Paniatowski grinned again.
‘Not to mention “biographer”,’ she said.
‘Aye, that’s another big word we’re best steering clear of,’ Charlie Woodend agreed.
‘Another possibility is that she might have been killed by a man who she kicked in the balls in the Rising Sun.’
Woodend chuckled again. ‘That should stop his sun rising for a while,’ he said. ‘Was he trying to pick her up?’

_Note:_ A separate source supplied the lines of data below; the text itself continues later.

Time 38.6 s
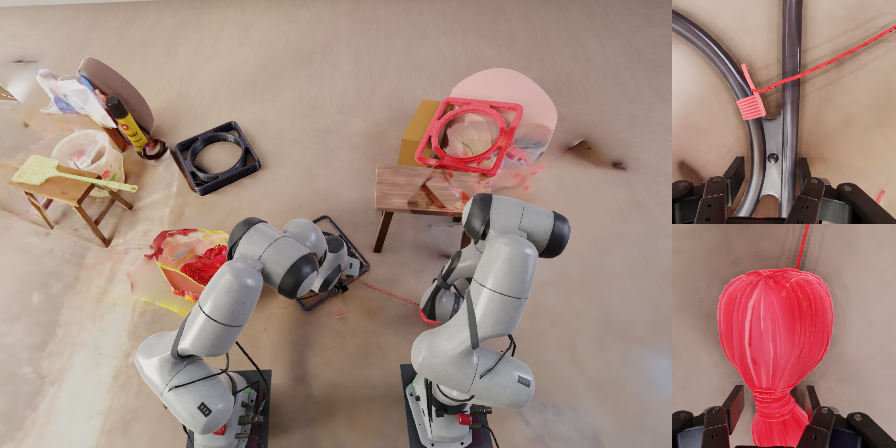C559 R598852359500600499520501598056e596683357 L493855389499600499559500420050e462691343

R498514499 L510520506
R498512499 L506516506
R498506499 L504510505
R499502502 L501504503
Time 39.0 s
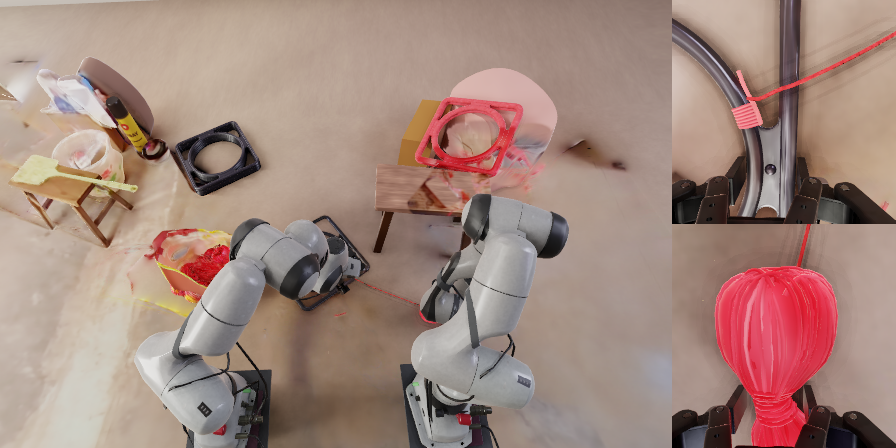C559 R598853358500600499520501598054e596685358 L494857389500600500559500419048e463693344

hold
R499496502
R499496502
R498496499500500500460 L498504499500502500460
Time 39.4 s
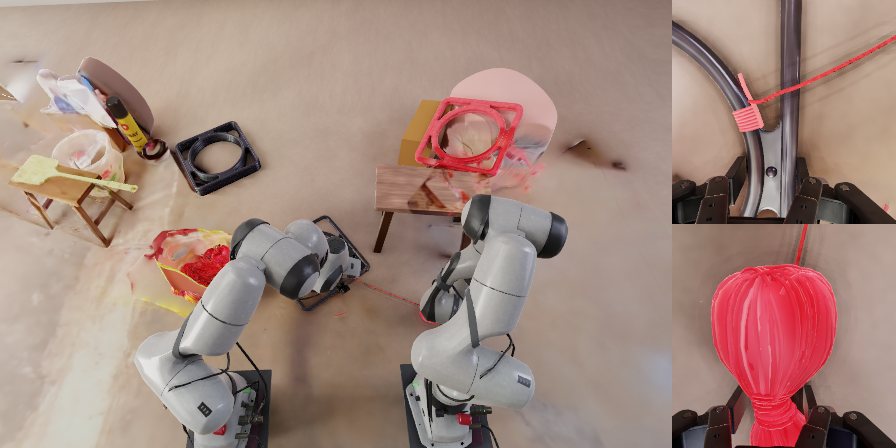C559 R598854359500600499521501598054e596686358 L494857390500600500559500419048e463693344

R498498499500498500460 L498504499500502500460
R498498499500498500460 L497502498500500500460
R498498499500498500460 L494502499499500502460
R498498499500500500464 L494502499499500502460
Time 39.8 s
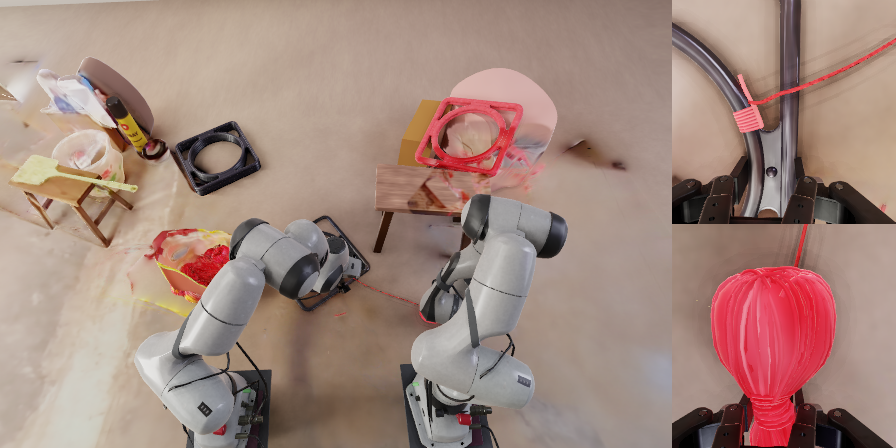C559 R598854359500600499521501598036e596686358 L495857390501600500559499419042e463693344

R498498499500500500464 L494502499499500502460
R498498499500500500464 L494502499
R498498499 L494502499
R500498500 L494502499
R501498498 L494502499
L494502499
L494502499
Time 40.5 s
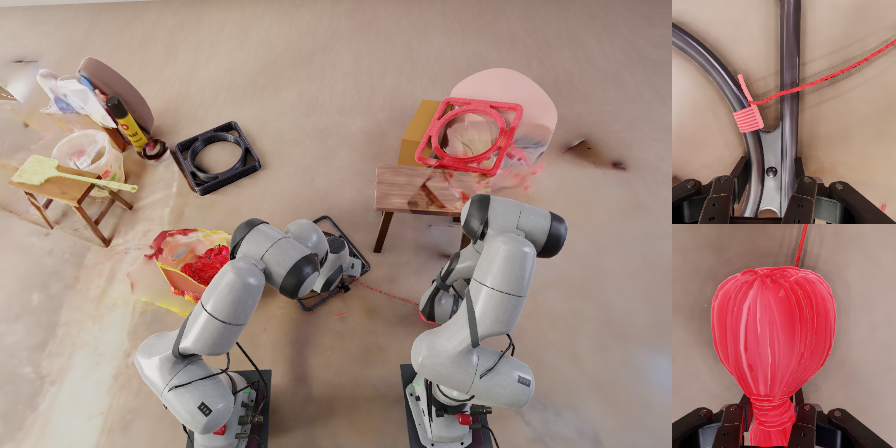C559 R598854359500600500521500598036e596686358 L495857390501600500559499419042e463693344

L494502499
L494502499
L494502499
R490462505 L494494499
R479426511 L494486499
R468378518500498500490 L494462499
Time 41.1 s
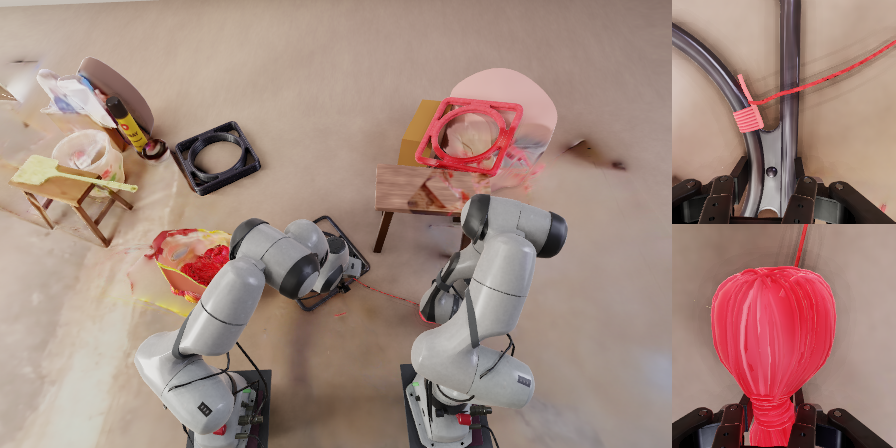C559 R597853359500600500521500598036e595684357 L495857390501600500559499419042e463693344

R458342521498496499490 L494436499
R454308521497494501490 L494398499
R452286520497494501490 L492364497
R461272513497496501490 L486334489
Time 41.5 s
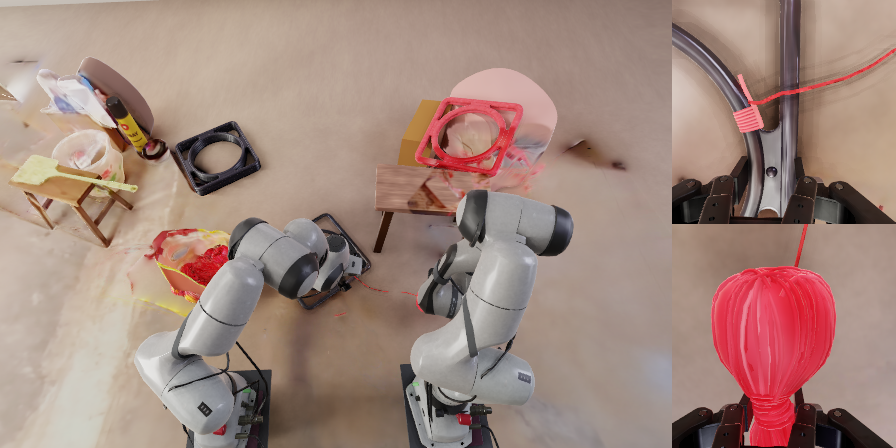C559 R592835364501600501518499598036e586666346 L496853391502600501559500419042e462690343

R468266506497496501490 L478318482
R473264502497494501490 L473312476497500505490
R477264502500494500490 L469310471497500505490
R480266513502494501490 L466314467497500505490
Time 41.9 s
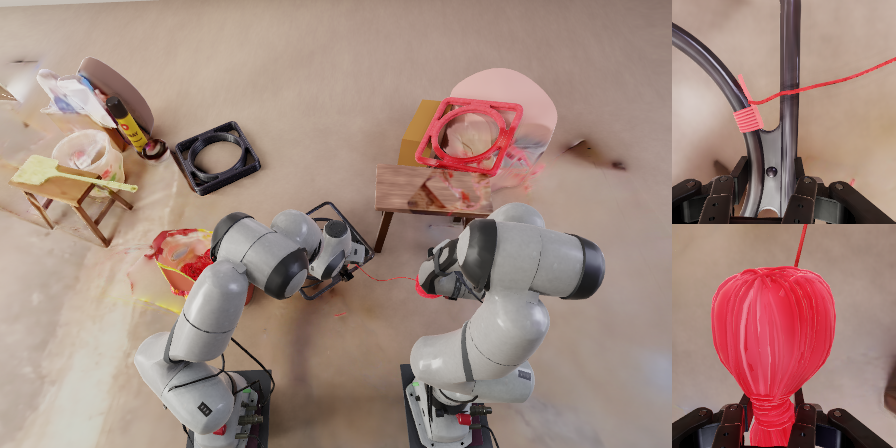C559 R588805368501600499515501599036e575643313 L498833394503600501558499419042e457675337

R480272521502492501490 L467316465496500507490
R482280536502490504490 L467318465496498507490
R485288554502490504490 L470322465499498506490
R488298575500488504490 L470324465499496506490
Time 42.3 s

‘No, she was trying to pick his wife up.’
‘That’s two motives for you, then – damage to his pride, and damage to his goolies.’
‘And then there’s the line that Crane’s following. You remember Crane, don’t you? You met him once in the Drum.’
‘Aye, I think so. Is he the lad who looks like a poet?’
‘He is a poet.’
‘Is he, by God! Well, it takes all sorts to make a world, I suppose, and he seemed a bright lad, so he’ll probably go far.’
‘Anyway, just before she died, our victim was doing research on a murder that happened in Whitebridge in 1924.’
Woodend sighed. ‘When I were but a nipper,’ he said.
‘Yes, when you were but a nipper – with your bare arse hanging out of your short pants, and a slice of bread and dripping held firmly in your tiny right hand,’ Paniatowski said.
‘Aye, it were just like that,’ Woodend said nostalgically.
‘Now where was I?’ Paniatowski wondered.
‘You were saying that your victim was researching this murder that happened in 1924.’